Milhares de servidores públicos que usaram o crédito consignado, entre 2010 e 2015, em contratos ligados ao Ministério do Planejamento, “bancaram propina” ao grupo do ex-ministro Paulo Bernardo, que comandou a Pasta até 2011. Os funcionários que tomaram empréstimo deveriam ter pago no máximo R$ 0,30, mensalmente, por um serviço de gerenciamento e controle feito pela empresa Consist Software Limitada, mas acabaram arcando com R$ 1,25, valor quatro vezes maior ao que deveria ser descontado em folha. As informações são d’O Estado de S. Paulo.

“O dinheiro começa do servidor público que fez o empréstimo consignado para a mão dessa organização criminosa que usava esse dinheiro da corrupção”, destaca o superintendente-adjunto da área de Fiscalização da Receita Federal em São Paulo, Fábio Ejchel.

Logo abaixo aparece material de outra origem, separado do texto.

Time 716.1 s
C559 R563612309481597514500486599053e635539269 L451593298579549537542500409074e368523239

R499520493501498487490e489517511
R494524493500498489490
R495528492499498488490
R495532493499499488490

O crédito consignado, empréstimo popular entre os servidores públicos, entrou no centro da Operação Custo Brasil, desdobramento da Lava Jato. A ação que prendeu o ex-ministro Paulo Bernardo, marido da senadora Gleisi Hoffmann (PT/PR), investiga contratos da Consist Software Limitada vinculados ao Ministério do Planejamento. O petista liderou a Pasta de março de 2005 a janeiro de 2011 no governo do presidente Luiz Inácio Lula da Silva. No primeiro mandato da presidente Dilma Rousseff foi ministro das Comunicações.

Sob o comando de Bernardo, o Ministério do Planejamento assinou acordo com o Sindicato Nacional das Entidades Abertas de Previdência Complementar (SINAPP) e a Associação Brasileira de Bancos (ABBC). Essas entidades contrataram a empresa Consist Software Limitada para desenvolver o sistema de gerenciamento e controle dos créditos consignados.

A taxa de juros do crédito consignado é mais baixa, por ser um empréstimo mais seguro. O funcionário pega o valor e é descontado diretamente no contracheque mensal.

“A fraude ocorreu no gerenciamento e no controle de créditos consignados para servidores públicos federais. Na área federal, até 2009, verificou-se que não existia um controle e um gerenciamento bom desses créditos consignados. No final daquele ano, se optou em contratar uma empresa de tecnologia privada para fazer esse controle e esse gerenciamento. Essa contratação foi direcionada, feita com outros interesses que não apenas de fazer aquele trabalho”, afirmou Fábio Ejchel.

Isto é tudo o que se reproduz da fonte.